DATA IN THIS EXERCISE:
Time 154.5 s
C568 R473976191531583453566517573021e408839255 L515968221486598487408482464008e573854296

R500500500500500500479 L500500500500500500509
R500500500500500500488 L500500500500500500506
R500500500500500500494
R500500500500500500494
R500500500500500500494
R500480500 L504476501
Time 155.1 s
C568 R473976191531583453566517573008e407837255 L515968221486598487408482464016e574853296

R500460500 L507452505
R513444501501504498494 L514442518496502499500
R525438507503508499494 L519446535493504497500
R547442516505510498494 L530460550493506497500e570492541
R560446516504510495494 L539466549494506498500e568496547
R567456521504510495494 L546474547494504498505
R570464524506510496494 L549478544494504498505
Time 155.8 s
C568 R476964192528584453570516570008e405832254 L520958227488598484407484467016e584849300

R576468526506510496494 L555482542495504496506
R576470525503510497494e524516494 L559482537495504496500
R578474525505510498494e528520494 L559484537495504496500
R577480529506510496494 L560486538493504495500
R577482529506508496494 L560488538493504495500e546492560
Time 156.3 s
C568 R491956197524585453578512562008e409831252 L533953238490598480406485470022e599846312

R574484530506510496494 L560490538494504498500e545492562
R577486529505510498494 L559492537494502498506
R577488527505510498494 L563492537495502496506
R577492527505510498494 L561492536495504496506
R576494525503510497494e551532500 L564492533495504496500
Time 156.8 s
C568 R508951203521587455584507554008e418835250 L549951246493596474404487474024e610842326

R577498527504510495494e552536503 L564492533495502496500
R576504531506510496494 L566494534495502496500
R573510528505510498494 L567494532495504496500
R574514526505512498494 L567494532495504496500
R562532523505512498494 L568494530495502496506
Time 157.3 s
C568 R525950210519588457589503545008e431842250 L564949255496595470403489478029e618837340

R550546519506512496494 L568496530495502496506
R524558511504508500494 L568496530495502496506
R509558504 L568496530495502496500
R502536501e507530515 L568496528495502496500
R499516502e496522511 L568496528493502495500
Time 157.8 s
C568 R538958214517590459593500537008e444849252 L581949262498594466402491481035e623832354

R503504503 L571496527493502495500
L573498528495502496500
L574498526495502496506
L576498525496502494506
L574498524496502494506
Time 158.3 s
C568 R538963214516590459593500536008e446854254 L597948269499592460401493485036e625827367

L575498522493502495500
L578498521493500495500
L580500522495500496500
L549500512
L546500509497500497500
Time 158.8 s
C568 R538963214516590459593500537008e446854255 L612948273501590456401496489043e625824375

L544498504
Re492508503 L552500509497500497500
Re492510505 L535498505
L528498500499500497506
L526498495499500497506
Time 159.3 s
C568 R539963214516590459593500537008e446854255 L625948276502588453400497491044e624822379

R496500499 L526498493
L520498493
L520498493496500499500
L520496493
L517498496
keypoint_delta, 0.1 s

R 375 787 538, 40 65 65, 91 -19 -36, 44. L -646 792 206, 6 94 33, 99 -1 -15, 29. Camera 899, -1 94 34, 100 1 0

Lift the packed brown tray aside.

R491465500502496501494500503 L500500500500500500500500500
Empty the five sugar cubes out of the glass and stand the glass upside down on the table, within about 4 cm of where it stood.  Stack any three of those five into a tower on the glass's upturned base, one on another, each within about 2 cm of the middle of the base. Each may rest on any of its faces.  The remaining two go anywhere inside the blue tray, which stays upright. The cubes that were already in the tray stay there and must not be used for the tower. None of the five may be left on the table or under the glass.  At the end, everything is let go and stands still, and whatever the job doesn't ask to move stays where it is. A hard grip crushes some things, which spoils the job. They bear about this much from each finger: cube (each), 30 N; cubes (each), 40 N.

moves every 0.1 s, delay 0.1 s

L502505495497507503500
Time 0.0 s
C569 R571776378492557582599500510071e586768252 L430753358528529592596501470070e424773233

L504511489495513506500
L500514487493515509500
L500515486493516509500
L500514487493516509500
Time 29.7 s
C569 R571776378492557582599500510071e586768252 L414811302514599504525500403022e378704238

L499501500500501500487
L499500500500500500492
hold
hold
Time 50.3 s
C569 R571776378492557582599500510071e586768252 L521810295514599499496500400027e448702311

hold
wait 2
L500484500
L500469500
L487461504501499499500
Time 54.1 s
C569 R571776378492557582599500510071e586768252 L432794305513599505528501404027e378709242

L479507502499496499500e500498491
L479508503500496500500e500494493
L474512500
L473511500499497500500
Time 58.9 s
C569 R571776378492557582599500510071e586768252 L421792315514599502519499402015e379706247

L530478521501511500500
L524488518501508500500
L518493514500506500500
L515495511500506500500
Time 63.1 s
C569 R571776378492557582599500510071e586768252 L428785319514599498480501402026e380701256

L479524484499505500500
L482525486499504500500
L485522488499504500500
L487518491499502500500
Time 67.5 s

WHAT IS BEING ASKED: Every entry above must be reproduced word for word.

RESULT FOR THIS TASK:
Time 154.5 s
C568 R473976191531583453566517573021e408839255 L515968221486598487408482464008e573854296

R500500500500500500479 L500500500500500500509
R500500500500500500488 L500500500500500500506
R500500500500500500494
R500500500500500500494
R500500500500500500494
R500480500 L504476501
Time 155.1 s
C568 R473976191531583453566517573008e407837255 L515968221486598487408482464016e574853296

R500460500 L507452505
R513444501501504498494 L514442518496502499500
R525438507503508499494 L519446535493504497500
R547442516505510498494 L530460550493506497500e570492541
R560446516504510495494 L539466549494506498500e568496547
R567456521504510495494 L546474547494504498505
R570464524506510496494 L549478544494504498505
Time 155.8 s
C568 R476964192528584453570516570008e405832254 L520958227488598484407484467016e584849300

R576468526506510496494 L555482542495504496506
R576470525503510497494e524516494 L559482537495504496500
R578474525505510498494e528520494 L559484537495504496500
R577480529506510496494 L560486538493504495500
R577482529506508496494 L560488538493504495500e546492560
Time 156.3 s
C568 R491956197524585453578512562008e409831252 L533953238490598480406485470022e599846312

R574484530506510496494 L560490538494504498500e545492562
R577486529505510498494 L559492537494502498506
R577488527505510498494 L563492537495502496506
R577492527505510498494 L561492536495504496506
R576494525503510497494e551532500 L564492533495504496500
Time 156.8 s
C568 R508951203521587455584507554008e418835250 L549951246493596474404487474024e610842326

R577498527504510495494e552536503 L564492533495502496500
R576504531506510496494 L566494534495502496500
R573510528505510498494 L567494532495504496500
R574514526505512498494 L567494532495504496500
R562532523505512498494 L568494530495502496506
Time 157.3 s
C568 R525950210519588457589503545008e431842250 L564949255496595470403489478029e618837340

R550546519506512496494 L568496530495502496506
R524558511504508500494 L568496530495502496506
R509558504 L568496530495502496500
R502536501e507530515 L568496528495502496500
R499516502e496522511 L568496528493502495500
Time 157.8 s
C568 R538958214517590459593500537008e444849252 L581949262498594466402491481035e623832354

R503504503 L571496527493502495500
L573498528495502496500
L574498526495502496506
L576498525496502494506
L574498524496502494506
Time 158.3 s
C568 R538963214516590459593500536008e446854254 L597948269499592460401493485036e625827367

L575498522493502495500
L578498521493500495500
L580500522495500496500
L549500512
L546500509497500497500
Time 158.8 s
C568 R538963214516590459593500537008e446854255 L612948273501590456401496489043e625824375

L544498504
Re492508503 L552500509497500497500
Re492510505 L535498505
L528498500499500497506
L526498495499500497506
Time 159.3 s
C568 R539963214516590459593500537008e446854255 L625948276502588453400497491044e624822379

R496500499 L526498493
L520498493
L520498493496500499500
L520496493
L517498496
keypoint_delta, 0.1 s

R 375 787 538, 40 65 65, 91 -19 -36, 44. L -646 792 206, 6 94 33, 99 -1 -15, 29. Camera 899, -1 94 34, 100 1 0

Lift the packed brown tray aside.

R491465500502496501494500503 L500500500500500500500500500
Empty the five sugar cubes out of the glass and stand the glass upside down on the table, within about 4 cm of where it stood.  Stack any three of those five into a tower on the glass's upturned base, one on another, each within about 2 cm of the middle of the base. Each may rest on any of its faces.  The remaining two go anywhere inside the blue tray, which stays upright. The cubes that were already in the tray stay there and must not be used for the tower. None of the five may be left on the table or under the glass.  At the end, everything is let go and stands still, and whatever the job doesn't ask to move stays where it is. A hard grip crushes some things, which spoils the job. They bear about this much from each finger: cube (each), 30 N; cubes (each), 40 N.

moves every 0.1 s, delay 0.1 s

L502505495497507503500
Time 0.0 s
C569 R571776378492557582599500510071e586768252 L430753358528529592596501470070e424773233

L504511489495513506500
L500514487493515509500
L500515486493516509500
L500514487493516509500
Time 29.7 s
C569 R571776378492557582599500510071e586768252 L414811302514599504525500403022e378704238

L499501500500501500487
L499500500500500500492
hold
hold
Time 50.3 s
C569 R571776378492557582599500510071e586768252 L521810295514599499496500400027e448702311

hold
wait 2
L500484500
L500469500
L487461504501499499500
Time 54.1 s
C569 R571776378492557582599500510071e586768252 L432794305513599505528501404027e378709242

L479507502499496499500e500498491
L479508503500496500500e500494493
L474512500
L473511500499497500500
Time 58.9 s
C569 R571776378492557582599500510071e586768252 L421792315514599502519499402015e379706247

L530478521501511500500
L524488518501508500500
L518493514500506500500
L515495511500506500500
Time 63.1 s
C569 R571776378492557582599500510071e586768252 L428785319514599498480501402026e380701256

L479524484499505500500
L482525486499504500500
L485522488499504500500
L487518491499502500500
Time 67.5 s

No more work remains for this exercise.